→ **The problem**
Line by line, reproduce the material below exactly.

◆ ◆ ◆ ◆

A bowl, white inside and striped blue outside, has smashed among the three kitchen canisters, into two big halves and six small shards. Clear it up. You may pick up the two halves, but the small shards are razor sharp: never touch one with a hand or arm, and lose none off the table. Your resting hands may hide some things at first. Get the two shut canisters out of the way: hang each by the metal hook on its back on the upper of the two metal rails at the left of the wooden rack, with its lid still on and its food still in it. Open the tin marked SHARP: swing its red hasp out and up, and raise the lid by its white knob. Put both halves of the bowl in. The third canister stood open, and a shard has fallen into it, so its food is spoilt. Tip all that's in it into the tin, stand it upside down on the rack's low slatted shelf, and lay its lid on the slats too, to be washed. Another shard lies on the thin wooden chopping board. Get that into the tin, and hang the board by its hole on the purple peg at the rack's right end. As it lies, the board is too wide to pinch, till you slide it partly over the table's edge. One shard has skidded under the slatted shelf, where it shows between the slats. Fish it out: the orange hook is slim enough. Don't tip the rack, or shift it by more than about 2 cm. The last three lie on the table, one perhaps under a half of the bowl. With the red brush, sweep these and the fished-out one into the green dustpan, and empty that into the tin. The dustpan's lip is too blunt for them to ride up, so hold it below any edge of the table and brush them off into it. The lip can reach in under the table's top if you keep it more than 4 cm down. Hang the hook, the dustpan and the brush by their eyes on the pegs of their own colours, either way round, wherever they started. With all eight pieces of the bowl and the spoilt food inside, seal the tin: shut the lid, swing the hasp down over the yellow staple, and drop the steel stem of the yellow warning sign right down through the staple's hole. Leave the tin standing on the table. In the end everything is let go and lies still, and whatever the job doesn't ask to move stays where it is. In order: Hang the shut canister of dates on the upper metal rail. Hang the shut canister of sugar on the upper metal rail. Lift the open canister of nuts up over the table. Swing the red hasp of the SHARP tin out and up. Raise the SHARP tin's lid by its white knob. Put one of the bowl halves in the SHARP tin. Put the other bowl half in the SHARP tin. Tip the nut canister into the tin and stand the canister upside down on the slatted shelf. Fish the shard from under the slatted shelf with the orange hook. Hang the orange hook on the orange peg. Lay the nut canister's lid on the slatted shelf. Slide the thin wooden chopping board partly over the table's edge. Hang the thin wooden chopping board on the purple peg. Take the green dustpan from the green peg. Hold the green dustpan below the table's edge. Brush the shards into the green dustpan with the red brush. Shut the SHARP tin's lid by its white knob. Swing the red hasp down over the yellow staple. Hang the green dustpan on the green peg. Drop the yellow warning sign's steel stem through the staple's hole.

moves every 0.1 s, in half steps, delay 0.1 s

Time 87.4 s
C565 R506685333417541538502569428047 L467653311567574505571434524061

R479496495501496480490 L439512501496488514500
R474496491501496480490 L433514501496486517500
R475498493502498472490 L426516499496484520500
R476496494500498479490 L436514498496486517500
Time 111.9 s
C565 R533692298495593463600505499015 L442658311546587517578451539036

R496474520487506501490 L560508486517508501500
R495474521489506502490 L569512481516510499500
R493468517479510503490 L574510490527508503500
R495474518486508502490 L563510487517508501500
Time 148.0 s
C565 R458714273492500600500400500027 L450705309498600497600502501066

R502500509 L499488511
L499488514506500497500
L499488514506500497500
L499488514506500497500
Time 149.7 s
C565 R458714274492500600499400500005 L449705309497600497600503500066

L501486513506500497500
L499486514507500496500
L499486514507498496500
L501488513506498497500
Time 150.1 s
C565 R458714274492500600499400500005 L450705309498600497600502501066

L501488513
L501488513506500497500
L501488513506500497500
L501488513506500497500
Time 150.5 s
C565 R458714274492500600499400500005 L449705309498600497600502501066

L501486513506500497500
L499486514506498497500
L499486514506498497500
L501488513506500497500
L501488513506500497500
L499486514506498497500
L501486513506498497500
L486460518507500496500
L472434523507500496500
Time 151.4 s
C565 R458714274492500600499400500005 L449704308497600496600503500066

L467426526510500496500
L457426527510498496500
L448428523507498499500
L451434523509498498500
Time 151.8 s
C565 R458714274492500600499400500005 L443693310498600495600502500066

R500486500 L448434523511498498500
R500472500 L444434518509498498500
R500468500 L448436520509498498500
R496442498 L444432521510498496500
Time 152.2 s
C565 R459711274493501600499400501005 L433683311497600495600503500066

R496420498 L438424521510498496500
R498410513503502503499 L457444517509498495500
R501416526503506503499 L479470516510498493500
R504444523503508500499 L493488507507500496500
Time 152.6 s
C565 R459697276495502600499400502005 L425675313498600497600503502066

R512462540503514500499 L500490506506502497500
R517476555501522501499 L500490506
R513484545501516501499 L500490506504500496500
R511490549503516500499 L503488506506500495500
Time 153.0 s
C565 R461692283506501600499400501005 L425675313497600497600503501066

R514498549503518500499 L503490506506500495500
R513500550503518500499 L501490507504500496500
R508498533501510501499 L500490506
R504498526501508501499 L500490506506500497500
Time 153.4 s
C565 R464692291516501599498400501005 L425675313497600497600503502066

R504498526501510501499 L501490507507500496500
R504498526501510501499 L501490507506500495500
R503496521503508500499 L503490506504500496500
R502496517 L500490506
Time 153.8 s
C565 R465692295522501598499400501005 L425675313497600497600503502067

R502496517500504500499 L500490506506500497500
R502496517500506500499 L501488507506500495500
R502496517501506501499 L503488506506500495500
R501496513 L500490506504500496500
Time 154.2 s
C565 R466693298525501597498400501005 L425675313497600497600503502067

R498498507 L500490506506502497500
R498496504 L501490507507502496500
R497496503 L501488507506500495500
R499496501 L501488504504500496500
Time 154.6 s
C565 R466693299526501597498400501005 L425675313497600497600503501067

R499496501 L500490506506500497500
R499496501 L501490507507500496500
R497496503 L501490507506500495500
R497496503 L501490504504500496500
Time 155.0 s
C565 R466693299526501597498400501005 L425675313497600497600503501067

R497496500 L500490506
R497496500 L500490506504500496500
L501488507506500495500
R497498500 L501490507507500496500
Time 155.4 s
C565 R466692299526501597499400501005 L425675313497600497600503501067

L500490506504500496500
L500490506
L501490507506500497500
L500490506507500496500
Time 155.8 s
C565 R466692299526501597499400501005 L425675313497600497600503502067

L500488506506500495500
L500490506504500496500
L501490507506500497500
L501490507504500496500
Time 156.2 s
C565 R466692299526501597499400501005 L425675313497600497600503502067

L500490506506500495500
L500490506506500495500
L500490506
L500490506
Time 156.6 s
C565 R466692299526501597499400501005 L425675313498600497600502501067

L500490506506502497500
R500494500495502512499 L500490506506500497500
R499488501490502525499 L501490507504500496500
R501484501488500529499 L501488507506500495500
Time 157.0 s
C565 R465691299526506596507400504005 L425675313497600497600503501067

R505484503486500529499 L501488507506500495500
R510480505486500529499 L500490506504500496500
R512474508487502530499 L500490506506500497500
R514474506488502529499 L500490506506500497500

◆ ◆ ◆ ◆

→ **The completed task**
A bowl, white inside and striped blue outside, has smashed among the three kitchen canisters, into two big halves and six small shards. Clear it up. You may pick up the two halves, but the small shards are razor sharp: never touch one with a hand or arm, and lose none off the table. Your resting hands may hide some things at first. Get the two shut canisters out of the way: hang each by the metal hook on its back on the upper of the two metal rails at the left of the wooden rack, with its lid still on and its food still in it. Open the tin marked SHARP: swing its red hasp out and up, and raise the lid by its white knob. Put both halves of the bowl in. The third canister stood open, and a shard has fallen into it, so its food is spoilt. Tip all that's in it into the tin, stand it upside down on the rack's low slatted shelf, and lay its lid on the slats too, to be washed. Another shard lies on the thin wooden chopping board. Get that into the tin, and hang the board by its hole on the purple peg at the rack's right end. As it lies, the board is too wide to pinch, till you slide it partly over the table's edge. One shard has skidded under the slatted shelf, where it shows between the slats. Fish it out: the orange hook is slim enough. Don't tip the rack, or shift it by more than about 2 cm. The last three lie on the table, one perhaps under a half of the bowl. With the red brush, sweep these and the fished-out one into the green dustpan, and empty that into the tin. The dustpan's lip is too blunt for them to ride up, so hold it below any edge of the table and brush them off into it. The lip can reach in under the table's top if you keep it more than 4 cm down. Hang the hook, the dustpan and the brush by their eyes on the pegs of their own colours, either way round, wherever they started. With all eight pieces of the bowl and the spoilt food inside, seal the tin: shut the lid, swing the hasp down over the yellow staple, and drop the steel stem of the yellow warning sign right down through the staple's hole. Leave the tin standing on the table. In the end everything is let go and lies still, and whatever the job doesn't ask to move stays where it is. In order: Hang the shut canister of dates on the upper metal rail. Hang the shut canister of sugar on the upper metal rail. Lift the open canister of nuts up over the table. Swing the red hasp of the SHARP tin out and up. Raise the SHARP tin's lid by its white knob. Put one of the bowl halves in the SHARP tin. Put the other bowl half in the SHARP tin. Tip the nut canister into the tin and stand the canister upside down on the slatted shelf. Fish the shard from under the slatted shelf with the orange hook. Hang the orange hook on the orange peg. Lay the nut canister's lid on the slatted shelf. Slide the thin wooden chopping board partly over the table's edge. Hang the thin wooden chopping board on the purple peg. Take the green dustpan from the green peg. Hold the green dustpan below the table's edge. Brush the shards into the green dustpan with the red brush. Shut the SHARP tin's lid by its white knob. Swing the red hasp down over the yellow staple. Hang the green dustpan on the green peg. Drop the yellow warning sign's steel stem through the staple's hole.

moves every 0.1 s, in half steps, delay 0.1 s

Time 87.4 s
C565 R506685333417541538502569428047 L467653311567574505571434524061

R479496495501496480490 L439512501496488514500
R474496491501496480490 L433514501496486517500
R475498493502498472490 L426516499496484520500
R476496494500498479490 L436514498496486517500
Time 111.9 s
C565 R533692298495593463600505499015 L442658311546587517578451539036

R496474520487506501490 L560508486517508501500
R495474521489506502490 L569512481516510499500
R493468517479510503490 L574510490527508503500
R495474518486508502490 L563510487517508501500
Time 148.0 s
C565 R458714273492500600500400500027 L450705309498600497600502501066

R502500509 L499488511
L499488514506500497500
L499488514506500497500
L499488514506500497500
Time 149.7 s
C565 R458714274492500600499400500005 L449705309497600497600503500066

L501486513506500497500
L499486514507500496500
L499486514507498496500
L501488513506498497500
Time 150.1 s
C565 R458714274492500600499400500005 L450705309498600497600502501066

L501488513
L501488513506500497500
L501488513506500497500
L501488513506500497500
Time 150.5 s
C565 R458714274492500600499400500005 L449705309498600497600502501066

L501486513506500497500
L499486514506498497500
L499486514506498497500
L501488513506500497500
L501488513506500497500
L499486514506498497500
L501486513506498497500
L486460518507500496500
L472434523507500496500
Time 151.4 s
C565 R458714274492500600499400500005 L449704308497600496600503500066

L467426526510500496500
L457426527510498496500
L448428523507498499500
L451434523509498498500
Time 151.8 s
C565 R458714274492500600499400500005 L443693310498600495600502500066

R500486500 L448434523511498498500
R500472500 L444434518509498498500
R500468500 L448436520509498498500
R496442498 L444432521510498496500
Time 152.2 s
C565 R459711274493501600499400501005 L433683311497600495600503500066

R496420498 L438424521510498496500
R498410513503502503499 L457444517509498495500
R501416526503506503499 L479470516510498493500
R504444523503508500499 L493488507507500496500
Time 152.6 s
C565 R459697276495502600499400502005 L425675313498600497600503502066

R512462540503514500499 L500490506506502497500
R517476555501522501499 L500490506
R513484545501516501499 L500490506504500496500
R511490549503516500499 L503488506506500495500
Time 153.0 s
C565 R461692283506501600499400501005 L425675313497600497600503501066

R514498549503518500499 L503490506506500495500
R513500550503518500499 L501490507504500496500
R508498533501510501499 L500490506
R504498526501508501499 L500490506506500497500
Time 153.4 s
C565 R464692291516501599498400501005 L425675313497600497600503502066

R504498526501510501499 L501490507507500496500
R504498526501510501499 L501490507506500495500
R503496521503508500499 L503490506504500496500
R502496517 L500490506
Time 153.8 s
C565 R465692295522501598499400501005 L425675313497600497600503502067

R502496517500504500499 L500490506506500497500
R502496517500506500499 L501488507506500495500
R502496517501506501499 L503488506506500495500
R501496513 L500490506504500496500
Time 154.2 s
C565 R466693298525501597498400501005 L425675313497600497600503502067

R498498507 L500490506506502497500
R498496504 L501490507507502496500
R497496503 L501488507506500495500
R499496501 L501488504504500496500
Time 154.6 s
C565 R466693299526501597498400501005 L425675313497600497600503501067

R499496501 L500490506506500497500
R499496501 L501490507507500496500
R497496503 L501490507506500495500
R497496503 L501490504504500496500
Time 155.0 s
C565 R466693299526501597498400501005 L425675313497600497600503501067

R497496500 L500490506
R497496500 L500490506504500496500
L501488507506500495500
R497498500 L501490507507500496500
Time 155.4 s
C565 R466692299526501597499400501005 L425675313497600497600503501067

L500490506504500496500
L500490506
L501490507506500497500
L500490506507500496500
Time 155.8 s
C565 R466692299526501597499400501005 L425675313497600497600503502067

L500488506506500495500
L500490506504500496500
L501490507506500497500
L501490507504500496500
Time 156.2 s
C565 R466692299526501597499400501005 L425675313497600497600503502067

L500490506506500495500
L500490506506500495500
L500490506
L500490506
Time 156.6 s
C565 R466692299526501597499400501005 L425675313498600497600502501067

L500490506506502497500
R500494500495502512499 L500490506506500497500
R499488501490502525499 L501490507504500496500
R501484501488500529499 L501488507506500495500
Time 157.0 s
C565 R465691299526506596507400504005 L425675313497600497600503501067

R505484503486500529499 L501488507506500495500
R510480505486500529499 L500490506504500496500
R512474508487502530499 L500490506506500497500
R514474506488502529499 L500490506506500497500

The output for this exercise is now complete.